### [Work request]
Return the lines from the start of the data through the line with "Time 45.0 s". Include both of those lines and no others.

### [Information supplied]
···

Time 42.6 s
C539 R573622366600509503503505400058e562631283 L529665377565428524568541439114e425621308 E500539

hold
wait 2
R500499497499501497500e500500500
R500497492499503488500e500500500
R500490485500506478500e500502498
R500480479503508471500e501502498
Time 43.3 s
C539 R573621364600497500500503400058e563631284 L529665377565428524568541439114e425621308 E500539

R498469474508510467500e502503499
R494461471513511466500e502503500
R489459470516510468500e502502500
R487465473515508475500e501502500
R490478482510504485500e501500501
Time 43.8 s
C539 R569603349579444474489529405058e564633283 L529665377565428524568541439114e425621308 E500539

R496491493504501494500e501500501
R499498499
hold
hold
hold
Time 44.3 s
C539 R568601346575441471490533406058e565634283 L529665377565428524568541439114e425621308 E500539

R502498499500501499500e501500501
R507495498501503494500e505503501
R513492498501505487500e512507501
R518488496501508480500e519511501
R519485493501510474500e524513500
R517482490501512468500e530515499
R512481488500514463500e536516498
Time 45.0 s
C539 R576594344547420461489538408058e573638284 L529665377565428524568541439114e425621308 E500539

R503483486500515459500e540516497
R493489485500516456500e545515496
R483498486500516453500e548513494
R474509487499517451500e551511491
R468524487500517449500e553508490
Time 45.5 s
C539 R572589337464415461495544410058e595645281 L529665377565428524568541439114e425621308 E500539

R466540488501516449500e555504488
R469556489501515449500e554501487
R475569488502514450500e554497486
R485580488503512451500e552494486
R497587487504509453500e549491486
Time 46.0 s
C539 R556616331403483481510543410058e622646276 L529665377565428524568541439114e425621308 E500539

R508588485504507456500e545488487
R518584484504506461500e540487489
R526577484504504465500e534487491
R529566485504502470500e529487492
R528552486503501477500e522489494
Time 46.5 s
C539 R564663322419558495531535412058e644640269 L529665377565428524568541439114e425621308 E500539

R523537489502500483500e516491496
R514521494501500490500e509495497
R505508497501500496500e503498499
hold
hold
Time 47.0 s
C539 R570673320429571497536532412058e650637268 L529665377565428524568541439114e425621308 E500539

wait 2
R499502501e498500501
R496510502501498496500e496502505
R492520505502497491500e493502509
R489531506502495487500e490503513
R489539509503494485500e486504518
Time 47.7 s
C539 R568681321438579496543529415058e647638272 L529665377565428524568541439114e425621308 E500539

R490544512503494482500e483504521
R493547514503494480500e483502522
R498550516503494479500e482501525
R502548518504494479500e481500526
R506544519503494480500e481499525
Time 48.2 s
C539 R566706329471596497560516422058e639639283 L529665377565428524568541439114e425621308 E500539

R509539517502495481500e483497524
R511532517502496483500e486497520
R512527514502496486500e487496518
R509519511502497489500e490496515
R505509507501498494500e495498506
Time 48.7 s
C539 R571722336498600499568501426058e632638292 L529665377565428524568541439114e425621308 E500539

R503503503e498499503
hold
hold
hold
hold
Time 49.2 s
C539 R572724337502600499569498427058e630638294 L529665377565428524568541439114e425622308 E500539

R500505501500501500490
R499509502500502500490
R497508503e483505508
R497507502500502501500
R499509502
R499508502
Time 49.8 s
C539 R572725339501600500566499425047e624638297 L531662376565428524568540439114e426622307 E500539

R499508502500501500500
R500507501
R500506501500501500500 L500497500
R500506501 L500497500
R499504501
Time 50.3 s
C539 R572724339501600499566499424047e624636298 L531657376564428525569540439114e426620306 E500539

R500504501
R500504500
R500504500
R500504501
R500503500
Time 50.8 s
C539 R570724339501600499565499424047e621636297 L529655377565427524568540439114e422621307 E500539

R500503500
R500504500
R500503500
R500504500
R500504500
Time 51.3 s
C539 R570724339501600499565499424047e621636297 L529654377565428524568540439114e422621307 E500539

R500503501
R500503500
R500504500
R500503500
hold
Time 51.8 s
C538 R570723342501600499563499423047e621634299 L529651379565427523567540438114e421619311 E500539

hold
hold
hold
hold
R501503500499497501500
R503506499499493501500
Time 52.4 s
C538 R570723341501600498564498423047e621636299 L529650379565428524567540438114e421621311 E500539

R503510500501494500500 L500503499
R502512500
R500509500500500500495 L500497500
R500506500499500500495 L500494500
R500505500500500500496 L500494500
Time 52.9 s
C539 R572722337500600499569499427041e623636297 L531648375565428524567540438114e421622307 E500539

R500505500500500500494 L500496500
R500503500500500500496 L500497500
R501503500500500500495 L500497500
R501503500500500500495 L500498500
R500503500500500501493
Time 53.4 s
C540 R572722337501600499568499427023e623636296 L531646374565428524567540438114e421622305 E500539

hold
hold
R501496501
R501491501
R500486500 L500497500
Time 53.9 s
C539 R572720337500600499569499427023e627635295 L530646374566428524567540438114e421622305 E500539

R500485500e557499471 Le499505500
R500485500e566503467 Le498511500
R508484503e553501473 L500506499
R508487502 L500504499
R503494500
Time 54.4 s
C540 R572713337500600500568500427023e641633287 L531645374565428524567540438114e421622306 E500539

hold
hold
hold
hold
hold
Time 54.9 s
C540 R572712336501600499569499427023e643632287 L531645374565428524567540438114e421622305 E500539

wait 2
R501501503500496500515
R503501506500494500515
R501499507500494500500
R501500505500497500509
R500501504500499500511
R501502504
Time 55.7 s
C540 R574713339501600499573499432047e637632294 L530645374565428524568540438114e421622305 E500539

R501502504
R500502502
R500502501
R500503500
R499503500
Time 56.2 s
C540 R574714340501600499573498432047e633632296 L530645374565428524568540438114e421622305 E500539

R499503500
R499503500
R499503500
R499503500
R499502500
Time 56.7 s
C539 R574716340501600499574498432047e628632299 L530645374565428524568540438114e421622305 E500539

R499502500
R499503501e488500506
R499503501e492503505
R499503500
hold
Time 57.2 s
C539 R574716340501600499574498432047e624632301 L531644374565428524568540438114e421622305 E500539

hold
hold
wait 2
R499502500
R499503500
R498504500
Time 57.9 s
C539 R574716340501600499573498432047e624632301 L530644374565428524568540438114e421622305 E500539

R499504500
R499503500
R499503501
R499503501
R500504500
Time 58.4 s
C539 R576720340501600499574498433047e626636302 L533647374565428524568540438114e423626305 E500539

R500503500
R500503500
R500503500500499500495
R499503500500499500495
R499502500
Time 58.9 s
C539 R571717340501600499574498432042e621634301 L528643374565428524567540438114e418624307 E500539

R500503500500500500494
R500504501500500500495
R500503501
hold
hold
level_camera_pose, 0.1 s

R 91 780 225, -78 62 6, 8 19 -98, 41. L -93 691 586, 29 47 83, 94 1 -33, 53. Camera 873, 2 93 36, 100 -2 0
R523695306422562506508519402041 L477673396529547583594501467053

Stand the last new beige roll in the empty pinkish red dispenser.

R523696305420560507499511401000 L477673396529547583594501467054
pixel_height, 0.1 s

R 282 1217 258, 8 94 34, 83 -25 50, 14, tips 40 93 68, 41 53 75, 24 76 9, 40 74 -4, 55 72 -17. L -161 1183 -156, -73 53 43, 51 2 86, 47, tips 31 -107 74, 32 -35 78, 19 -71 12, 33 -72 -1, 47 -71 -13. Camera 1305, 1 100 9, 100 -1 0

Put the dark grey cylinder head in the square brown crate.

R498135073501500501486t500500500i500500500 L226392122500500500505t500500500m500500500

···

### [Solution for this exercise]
Time 42.6 s
C539 R573622366600509503503505400058e562631283 L529665377565428524568541439114e425621308 E500539

hold
wait 2
R500499497499501497500e500500500
R500497492499503488500e500500500
R500490485500506478500e500502498
R500480479503508471500e501502498
Time 43.3 s
C539 R573621364600497500500503400058e563631284 L529665377565428524568541439114e425621308 E500539

R498469474508510467500e502503499
R494461471513511466500e502503500
R489459470516510468500e502502500
R487465473515508475500e501502500
R490478482510504485500e501500501
Time 43.8 s
C539 R569603349579444474489529405058e564633283 L529665377565428524568541439114e425621308 E500539

R496491493504501494500e501500501
R499498499
hold
hold
hold
Time 44.3 s
C539 R568601346575441471490533406058e565634283 L529665377565428524568541439114e425621308 E500539

R502498499500501499500e501500501
R507495498501503494500e505503501
R513492498501505487500e512507501
R518488496501508480500e519511501
R519485493501510474500e524513500
R517482490501512468500e530515499
R512481488500514463500e536516498
Time 45.0 s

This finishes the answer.